Wizja klatki piersiowej pana Groata bezustannie atakowala wyobraznie. Wygladalo na to, ze cos ze szponami cielo go z rozmachem i gdyby nie gruby plaszcz uniformu, pewnie bo go otworzylo jak malza. Ale to raczej nie wampir. Wampiry nie sa tak niedbale. Przeciez w ten sposob marnuje sie dobre jedzenie… Mimo wszystko Moist siegnal po polamane krzeslo, ktore rozpadlo sie bardzo porecznie. Najlepsze przy kolku w serce jest to, ze dziala nie tylko na wampiry.
Kolejne czesci stropu runely na podloge hali, ale zdolal przemknac miedzy gruzami. Glowne schody byly z tej strony calkiem nietkniete, choc dym lezal na podlodze niczym gruby dywan, a na drugim koncu, gdzie niedawno lezaly gory starej poczty, wciaz huczal ogien.
Moist juz nie slyszal szeptu listow. Przykro mi, pomyslal. Staralem sie. To nie moja wina…
Co teraz? Moglby przynajmniej wydostac z gabinetu swoja skrzynke. Nie chcial, zeby sie spalila. Niektore chemikalia bylyby trudne do uzupelnienia.
W gabinecie bylo pelno dymu, ale wyciagnal skrzynke spod biurka, a potem zauwazyl kostium na wieszaku. Musi go przeciez zabrac, prawda? Nie mozna pozwolic, by cos takiego pochlonal ogien. Po skrzynke moze tu wrocic, tak? Ale stroj… stroj byl konieczny. Nigdzie nie zauwazyl Pieszczocha. Musial sie chyba wydostac, prawda? Czy koty nie uciekaja z tonacych okretow? Nie, to chyba szczury. Ale czy koty nie pojda za szczurami? W kazdym razie dym przesaczal sie miedzy deskami podlogi i splywal z wyzszych pieter, wiec nie bylo czasu, zeby dluzej sie tu krecic. Moist zajrzal we wszystkie rozsadne zakamarki, a nie ma sensu stac i czekac, az na glowe sie zwali tona plonacego papieru.
Plan byl dobry, ale sie rozsypal, kiedy w korytarzu Moist zauwazyl kota. Kot przygladal mu sie z zaciekawieniem.
— Pieszczoch! — ryknal Moist.
I pozalowal tego. To takie glupie imie do wykrzykiwania w plonacym budynku…
Kot obejrzal sie na niego i odszedl. Moist zaklal i pobiegl za nim; zobaczyl, jak Pieszczoch znika w piwnicach.
Koty sa inteligentne, prawda? Tam jest pewnie inne wyjscie… Musi byc…
Nie podniosl nawet glowy, gdy uslyszal nad soba trzask drewna, ale pognal naprzod i zbiegl na dol po piec stopni naraz. Sadzac po huku, spora czesc budynku uderzyla o posadzke tuz za nim, a iskry zahuczaly w piwnicznym korytarzu i sparzyly mu kark.
No, teraz juz nie zdola sie cofnac, to pewne. Ale piwnice… Piwnice maja rozne klapy czy zsypy na wegiel, prawda? Sa chlodne, bezpieczne i…
…i swietnie sie nadaja, by lizac tu rany po oberwaniu w twarz workiem szpilek. Zgadza sie?
Wyobraznia to straszna rzecz, kiedy zabiera sie ja w takie miejsca.
Wampir, powiedziala. A Stanley workiem pelnym szpilek uderzyl wielkiego ptaka. Stanley, postrach wampirow, z torba szpilek… Nikt by nie uwierzyl, jesli nie widzial go podczas jednej z tych — jak nazwal je pan Groat — „Trudnych Chwil”.
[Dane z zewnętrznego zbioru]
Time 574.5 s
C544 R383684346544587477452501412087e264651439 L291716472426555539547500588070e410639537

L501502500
Prawdopodobnie nie da sie zabic wampira szpilkami.
A kiedy czlowiek juz o czyms takim pomysli, uswiadamia sobie, ze chocby nie wiem jak staral sie nie ogladac, zawsze istnieje za nim to miejsce, gdzie sie nie oglada… Moist przylgnal plecami do chlodnej kamiennej sciany i przesuwal sie wzdluz niej do chwili, gdy sciana mu sie skonczyla, a za to trafil na futryne.
W ciemnosci widoczne bylo slabe niebieskie lsnienie machiny sortujacej.
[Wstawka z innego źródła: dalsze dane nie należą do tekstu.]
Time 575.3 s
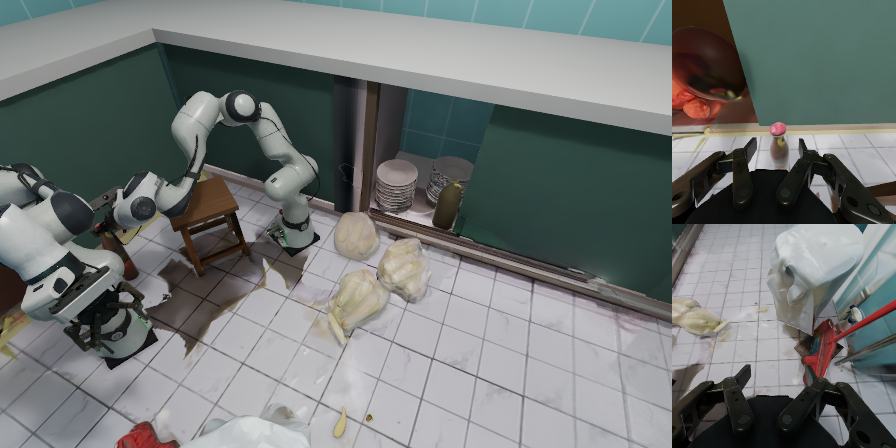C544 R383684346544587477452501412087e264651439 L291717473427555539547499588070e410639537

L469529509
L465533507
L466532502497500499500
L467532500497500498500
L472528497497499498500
I kiedy tylko Moist zajrzal do pokoju, widoczny stal sie rowniez kot. Kulil sie pod machina.
— To naprawde bardzo kocie zachowanie, Pieszczoch — rzekl Moist, wpatrujac sie w mrok. — Chodz do wujka Moista. Prosze…
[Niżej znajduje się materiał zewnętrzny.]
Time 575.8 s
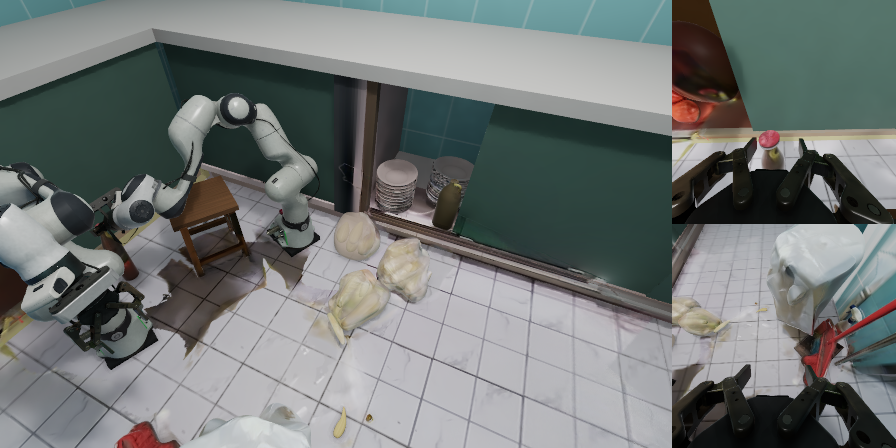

Westchnal, powiesil stroj na dawnej polce na listy i przykucnal. Jak wlasciwie nalezy podnosic kota? Nigdy tego nie robil. Koty nigdy nie trafialy do dziadkowych klatek lipwigzerow, chyba ze jako przypadkowa przekaska.
Siegnal po Pieszczocha reka. Kot polozyl uszy po sobie i zasyczal.
— Chcesz sie tu ugotowac? — spytal Moist. — Tylko bez pazurow, jesli mozna prosic.